The availability, amount, and type of biomass will determine the types of technologies appropriate for the specific biomass project. This approach reflects that several generic supply chains will dominate for each type of project based on the availability of biomass and choice of technology.
Typical Biomass Resources and Supply Chains
Figure 2 shows the most suitable biomass types (primary, secondary, and tertiary) and their supply chains. The figure provides a flow chart for biomass waste and residues available for energy production in developing countries and emerging economies across the globe.
For each of the typical biomass types, this section presents the following information:
▪ Industry (agriculture, forestry, food production)
▪ Type (primary, secondary, tertiary)
▪ Feedstock (wood, agricultural)
▪ Characteristics (calorific value, biogas potential, chemical composition, moisture content)
▪ Energy conversion process applicable (boiler, gasification)

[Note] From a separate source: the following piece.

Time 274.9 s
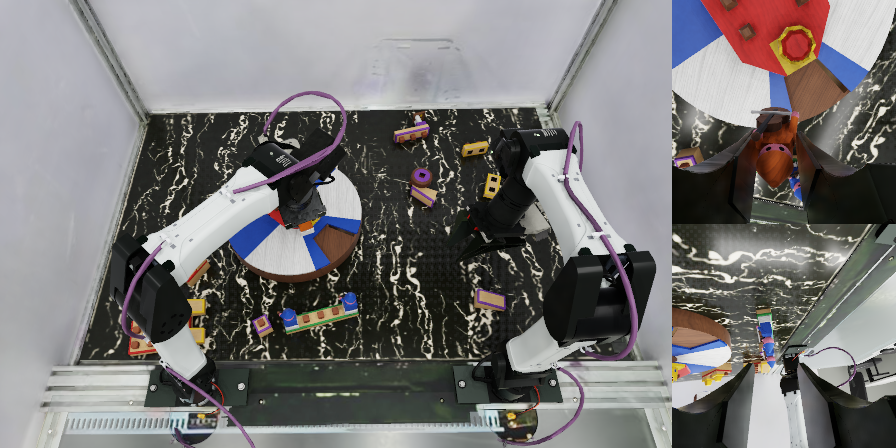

Typical Biomass Resources and Supply Chains
Figure 2 Flow Chart of Biomass, from Field to Plant

Table 2 provides a cross-cutting overview of the different types of biomass available from primary, secondary, and tertiary sources.

Primary sources refer to energy crops harvested for the purpose of energy generation; no other use of the crop is foreseen. These include woody biomass, such as plantation trees (for example, eucalyptus), and herbaceous biomass, such as energy grass or grain (for example, for biofuel production).

Secondary crops refer to byproducts used for energy production. As such, the main crop harvested (for example, grain for food and feed) is not used for energy generation, but any residues (straw, husks, shells) are. Similarly, for woody biomass, the main crop is not used for energy generation (for example, wood is harvested for use as planks or in paper production), while logging byproducts are used for energy generation.
Tertiary sources refer to end-of-life materials, such as discarded wood products or household waste and other biological waste.